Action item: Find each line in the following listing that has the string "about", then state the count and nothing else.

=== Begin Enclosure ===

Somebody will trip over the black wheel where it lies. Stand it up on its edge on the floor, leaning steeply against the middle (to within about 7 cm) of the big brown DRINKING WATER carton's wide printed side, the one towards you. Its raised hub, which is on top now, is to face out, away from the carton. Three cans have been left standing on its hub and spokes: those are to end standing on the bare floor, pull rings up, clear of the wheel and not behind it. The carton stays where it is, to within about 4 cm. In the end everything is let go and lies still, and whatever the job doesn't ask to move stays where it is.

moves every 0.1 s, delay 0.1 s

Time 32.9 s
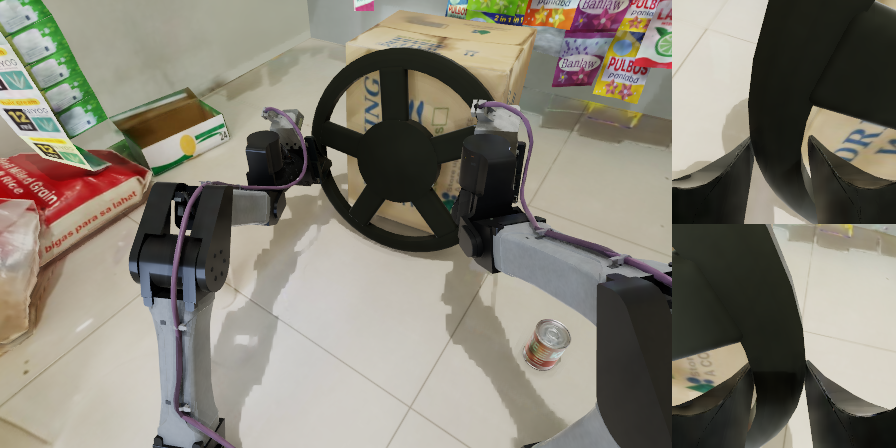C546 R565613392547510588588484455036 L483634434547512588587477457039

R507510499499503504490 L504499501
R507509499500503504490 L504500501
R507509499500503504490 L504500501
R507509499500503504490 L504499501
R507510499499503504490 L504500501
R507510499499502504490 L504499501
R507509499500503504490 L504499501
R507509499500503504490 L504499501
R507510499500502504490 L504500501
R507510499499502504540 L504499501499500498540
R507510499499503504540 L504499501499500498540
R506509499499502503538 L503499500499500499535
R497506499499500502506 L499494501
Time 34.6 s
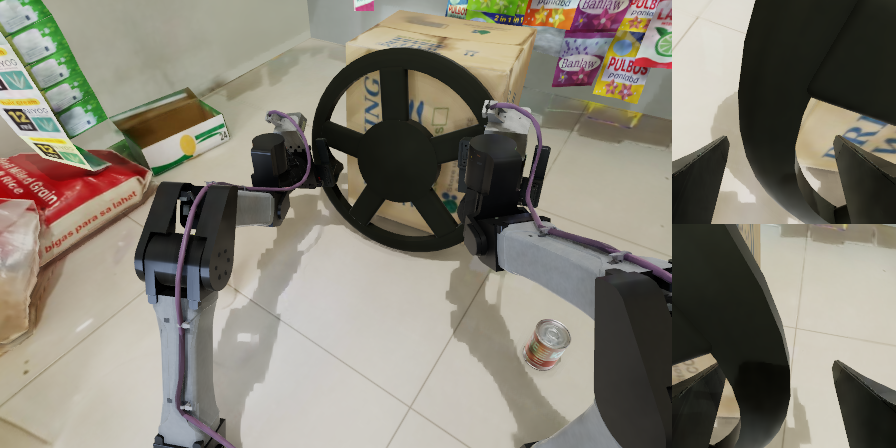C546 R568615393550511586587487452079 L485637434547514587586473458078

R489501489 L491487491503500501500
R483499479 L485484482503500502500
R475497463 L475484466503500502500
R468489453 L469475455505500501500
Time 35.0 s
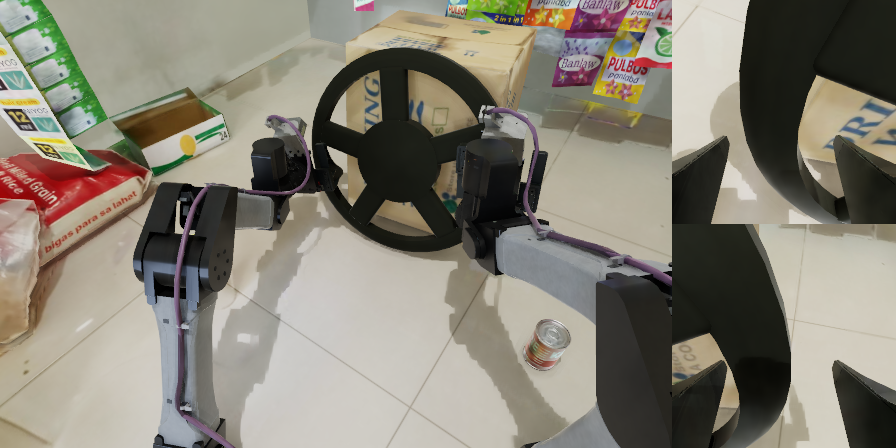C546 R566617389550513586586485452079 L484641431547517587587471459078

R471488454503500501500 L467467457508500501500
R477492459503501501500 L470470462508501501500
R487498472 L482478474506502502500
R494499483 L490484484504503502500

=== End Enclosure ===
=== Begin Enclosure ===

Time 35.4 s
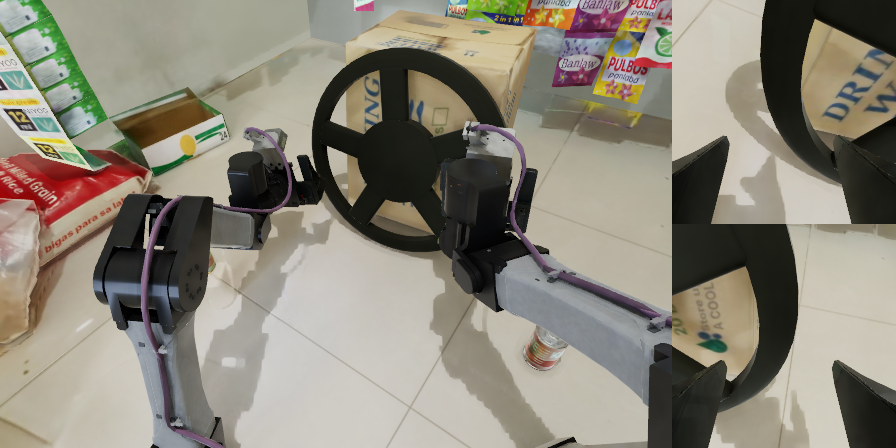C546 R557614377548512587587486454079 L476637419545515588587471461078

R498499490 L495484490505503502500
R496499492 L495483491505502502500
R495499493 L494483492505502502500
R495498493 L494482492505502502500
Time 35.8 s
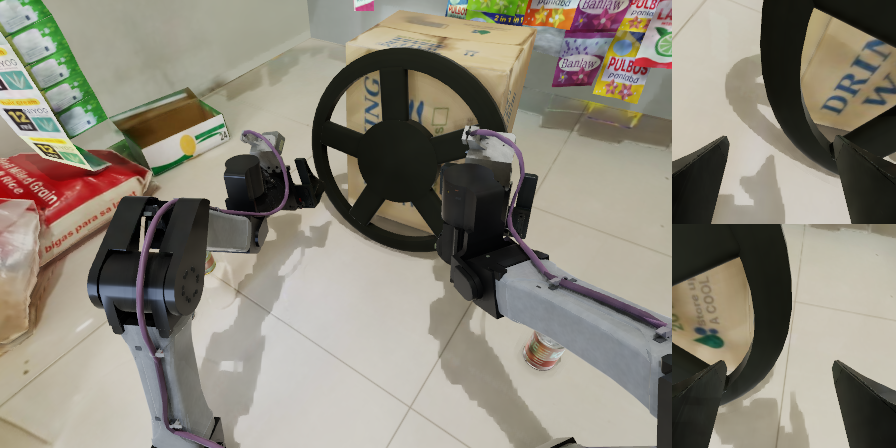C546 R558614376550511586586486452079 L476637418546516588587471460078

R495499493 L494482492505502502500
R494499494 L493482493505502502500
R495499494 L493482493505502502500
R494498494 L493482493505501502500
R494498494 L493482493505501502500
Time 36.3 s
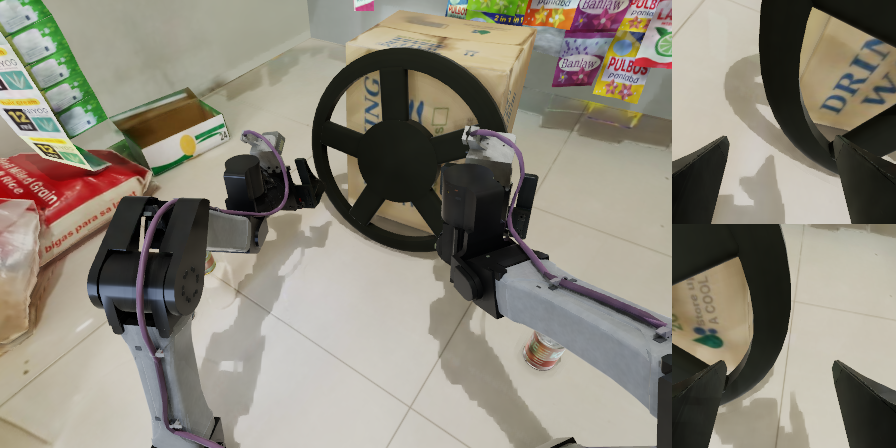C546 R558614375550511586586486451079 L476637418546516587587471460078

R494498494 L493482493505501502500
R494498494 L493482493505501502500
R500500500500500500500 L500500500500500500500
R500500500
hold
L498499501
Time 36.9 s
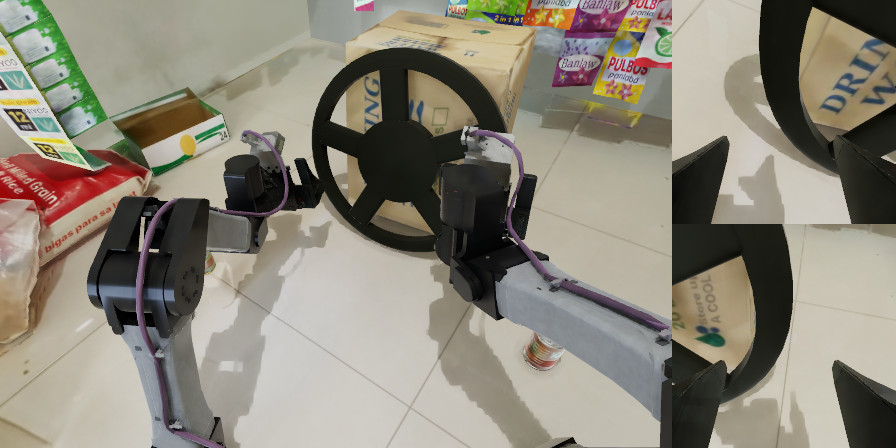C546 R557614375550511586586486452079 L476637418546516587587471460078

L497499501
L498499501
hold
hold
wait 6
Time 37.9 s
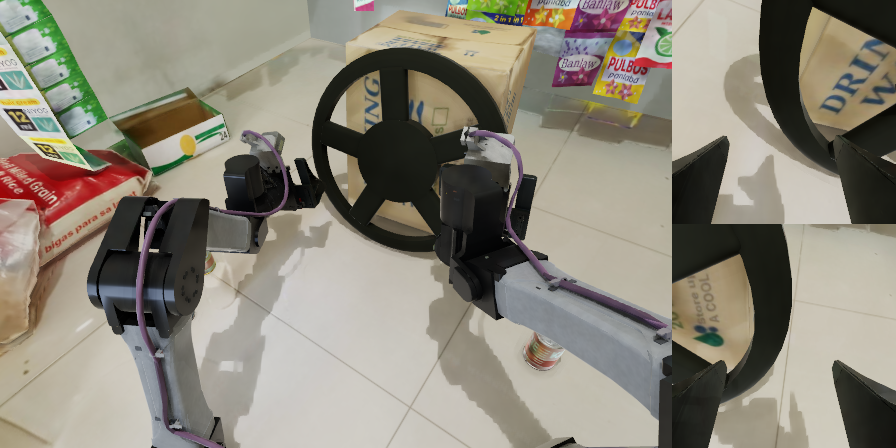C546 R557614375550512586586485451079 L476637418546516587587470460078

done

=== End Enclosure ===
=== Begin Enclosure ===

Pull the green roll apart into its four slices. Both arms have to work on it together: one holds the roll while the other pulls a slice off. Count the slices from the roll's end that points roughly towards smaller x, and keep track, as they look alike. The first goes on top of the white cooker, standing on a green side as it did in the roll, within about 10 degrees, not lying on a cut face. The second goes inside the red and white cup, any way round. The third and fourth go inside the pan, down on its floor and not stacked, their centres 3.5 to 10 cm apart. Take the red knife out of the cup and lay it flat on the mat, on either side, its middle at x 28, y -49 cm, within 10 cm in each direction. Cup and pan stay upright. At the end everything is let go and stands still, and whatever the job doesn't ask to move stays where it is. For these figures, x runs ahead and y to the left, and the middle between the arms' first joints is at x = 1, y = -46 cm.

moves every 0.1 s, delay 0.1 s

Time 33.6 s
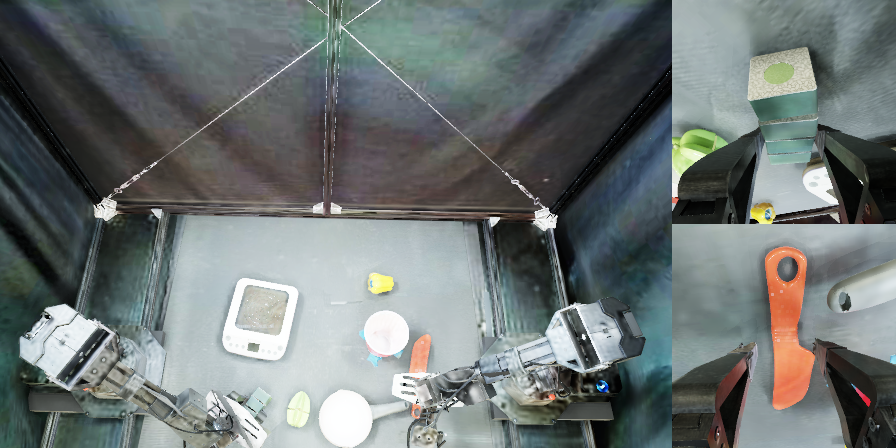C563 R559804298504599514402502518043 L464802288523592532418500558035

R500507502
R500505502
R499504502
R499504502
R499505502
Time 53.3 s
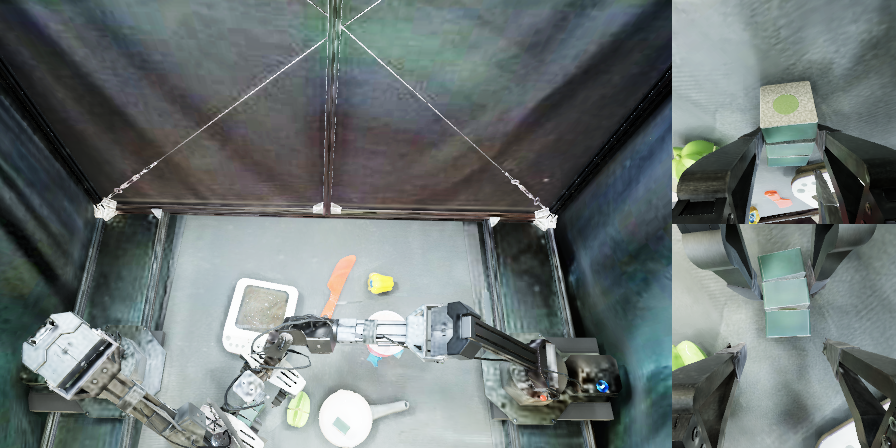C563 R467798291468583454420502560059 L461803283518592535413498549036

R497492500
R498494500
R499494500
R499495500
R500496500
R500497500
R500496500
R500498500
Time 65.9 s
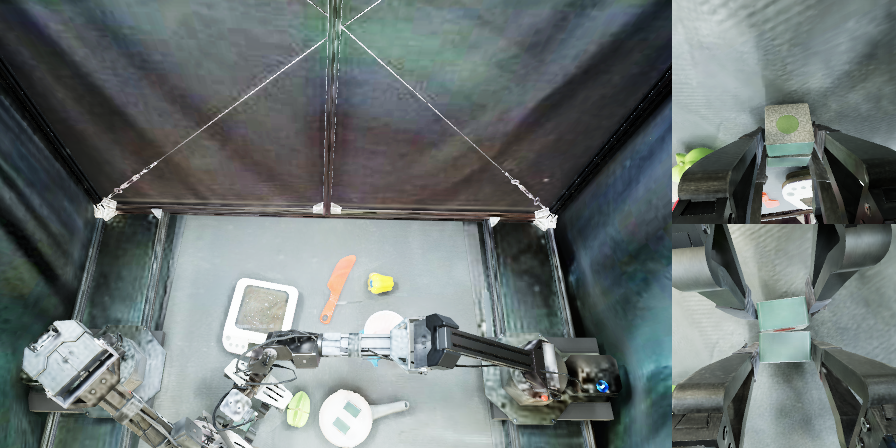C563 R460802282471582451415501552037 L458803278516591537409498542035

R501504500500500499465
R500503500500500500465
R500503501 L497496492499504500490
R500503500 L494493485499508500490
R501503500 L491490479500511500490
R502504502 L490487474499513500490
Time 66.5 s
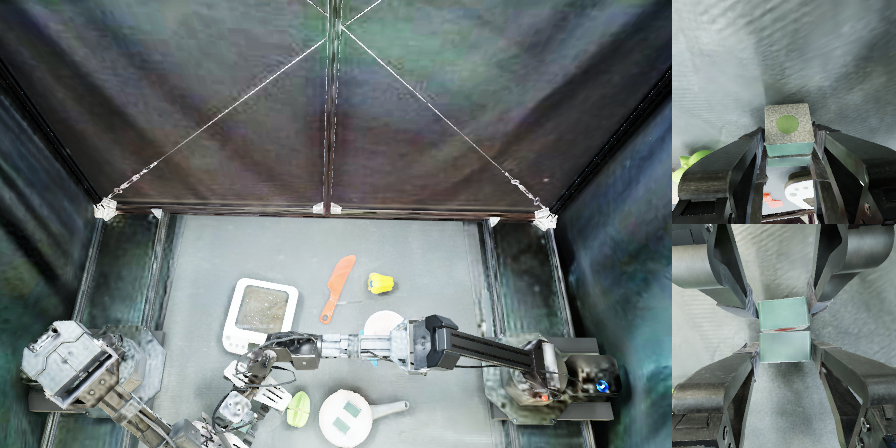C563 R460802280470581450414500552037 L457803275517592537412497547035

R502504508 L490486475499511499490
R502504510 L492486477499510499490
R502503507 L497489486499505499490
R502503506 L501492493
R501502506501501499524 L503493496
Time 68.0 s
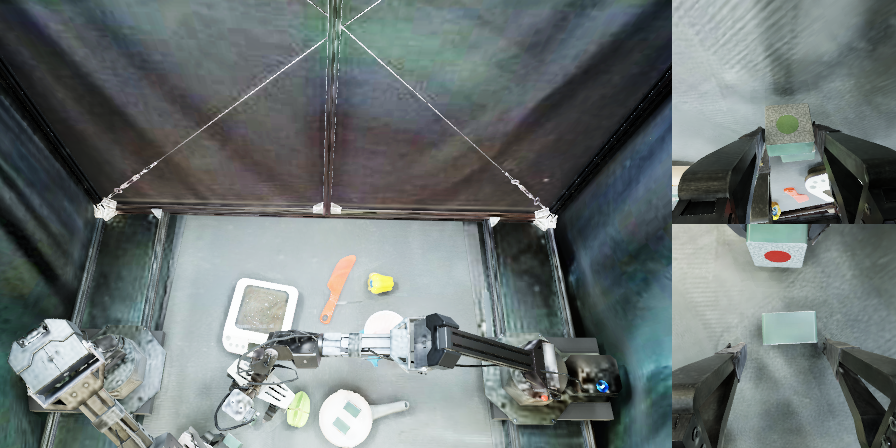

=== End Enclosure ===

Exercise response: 2